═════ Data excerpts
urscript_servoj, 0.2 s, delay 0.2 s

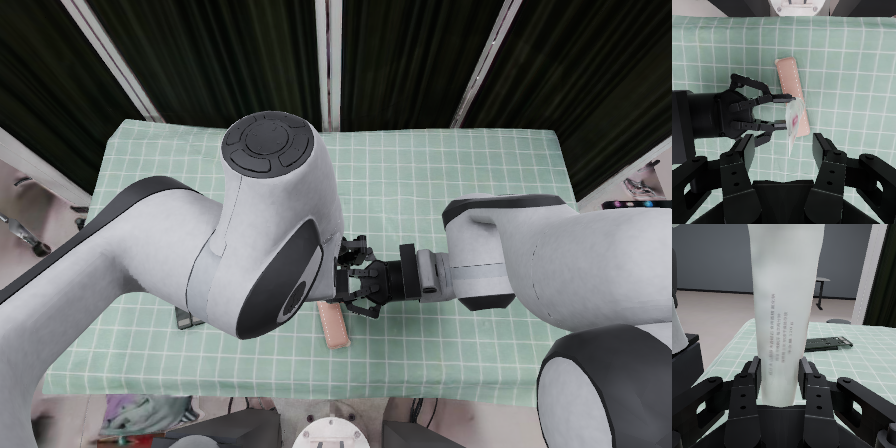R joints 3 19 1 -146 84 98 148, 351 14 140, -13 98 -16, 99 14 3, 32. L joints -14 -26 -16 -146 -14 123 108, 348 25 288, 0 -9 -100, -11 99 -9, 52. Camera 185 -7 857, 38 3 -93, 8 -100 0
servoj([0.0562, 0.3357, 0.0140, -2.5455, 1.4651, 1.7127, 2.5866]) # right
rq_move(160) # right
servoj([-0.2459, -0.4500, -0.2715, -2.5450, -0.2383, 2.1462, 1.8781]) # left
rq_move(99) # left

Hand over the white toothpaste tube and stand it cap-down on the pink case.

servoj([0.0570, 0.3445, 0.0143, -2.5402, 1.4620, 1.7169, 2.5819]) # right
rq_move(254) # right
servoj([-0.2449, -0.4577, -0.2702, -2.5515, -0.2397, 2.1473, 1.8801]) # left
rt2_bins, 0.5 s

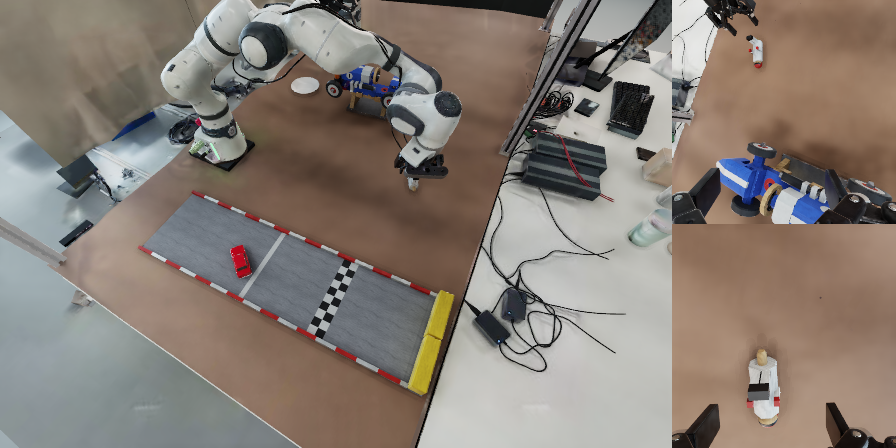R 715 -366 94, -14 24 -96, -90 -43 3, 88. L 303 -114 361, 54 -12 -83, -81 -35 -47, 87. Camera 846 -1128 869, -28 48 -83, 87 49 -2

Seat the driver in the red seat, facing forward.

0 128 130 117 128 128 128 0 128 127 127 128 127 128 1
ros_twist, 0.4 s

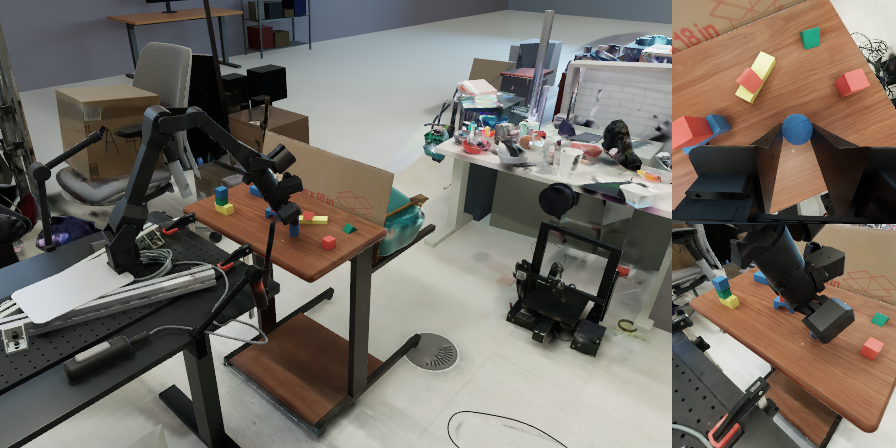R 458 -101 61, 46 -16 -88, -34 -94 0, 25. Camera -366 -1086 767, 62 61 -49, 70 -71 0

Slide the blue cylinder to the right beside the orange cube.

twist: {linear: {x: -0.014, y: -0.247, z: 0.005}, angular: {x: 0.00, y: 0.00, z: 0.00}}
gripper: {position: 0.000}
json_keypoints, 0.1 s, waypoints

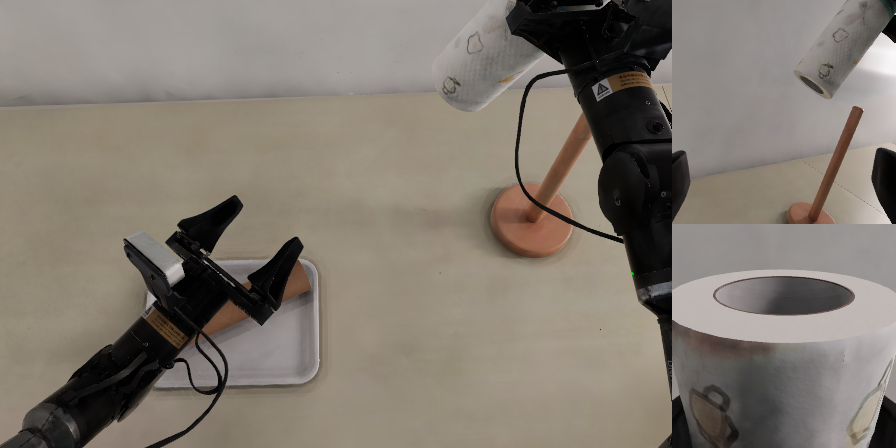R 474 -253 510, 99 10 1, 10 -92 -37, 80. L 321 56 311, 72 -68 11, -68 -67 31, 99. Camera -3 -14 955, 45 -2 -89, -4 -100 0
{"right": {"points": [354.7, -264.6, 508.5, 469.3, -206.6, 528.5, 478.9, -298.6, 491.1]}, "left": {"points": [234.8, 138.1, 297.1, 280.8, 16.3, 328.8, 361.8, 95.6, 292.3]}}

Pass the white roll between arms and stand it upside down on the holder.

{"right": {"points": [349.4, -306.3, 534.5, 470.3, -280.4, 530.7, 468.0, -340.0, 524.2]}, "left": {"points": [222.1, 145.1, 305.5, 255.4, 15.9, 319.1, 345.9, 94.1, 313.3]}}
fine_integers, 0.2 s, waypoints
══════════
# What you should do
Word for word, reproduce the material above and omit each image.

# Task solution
urscript_servoj, 0.2 s, delay 0.2 s

R joints 3 19 1 -146 84 98 148, 351 14 140, -13 98 -16, 99 14 3, 32. L joints -14 -26 -16 -146 -14 123 108, 348 25 288, 0 -9 -100, -11 99 -9, 52. Camera 185 -7 857, 38 3 -93, 8 -100 0
servoj([0.0562, 0.3357, 0.0140, -2.5455, 1.4651, 1.7127, 2.5866]) # right
rq_move(160) # right
servoj([-0.2459, -0.4500, -0.2715, -2.5450, -0.2383, 2.1462, 1.8781]) # left
rq_move(99) # left

Hand over the white toothpaste tube and stand it cap-down on the pink case.

servoj([0.0570, 0.3445, 0.0143, -2.5402, 1.4620, 1.7169, 2.5819]) # right
rq_move(254) # right
servoj([-0.2449, -0.4577, -0.2702, -2.5515, -0.2397, 2.1473, 1.8801]) # left
rt2_bins, 0.5 s

R 715 -366 94, -14 24 -96, -90 -43 3, 88. L 303 -114 361, 54 -12 -83, -81 -35 -47, 87. Camera 846 -1128 869, -28 48 -83, 87 49 -2

Seat the driver in the red seat, facing forward.

0 128 130 117 128 128 128 0 128 127 127 128 127 128 1
ros_twist, 0.4 s

R 458 -101 61, 46 -16 -88, -34 -94 0, 25. Camera -366 -1086 767, 62 61 -49, 70 -71 0

Slide the blue cylinder to the right beside the orange cube.

twist: {linear: {x: -0.014, y: -0.247, z: 0.005}, angular: {x: 0.00, y: 0.00, z: 0.00}}
gripper: {position: 0.000}
json_keypoints, 0.1 s, waypoints

R 474 -253 510, 99 10 1, 10 -92 -37, 80. L 321 56 311, 72 -68 11, -68 -67 31, 99. Camera -3 -14 955, 45 -2 -89, -4 -100 0
{"right": {"points": [354.7, -264.6, 508.5, 469.3, -206.6, 528.5, 478.9, -298.6, 491.1]}, "left": {"points": [234.8, 138.1, 297.1, 280.8, 16.3, 328.8, 361.8, 95.6, 292.3]}}

Pass the white roll between arms and stand it upside down on the holder.

{"right": {"points": [349.4, -306.3, 534.5, 470.3, -280.4, 530.7, 468.0, -340.0, 524.2]}, "left": {"points": [222.1, 145.1, 305.5, 255.4, 15.9, 319.1, 345.9, 94.1, 313.3]}}
fine_integers, 0.2 s, waypoints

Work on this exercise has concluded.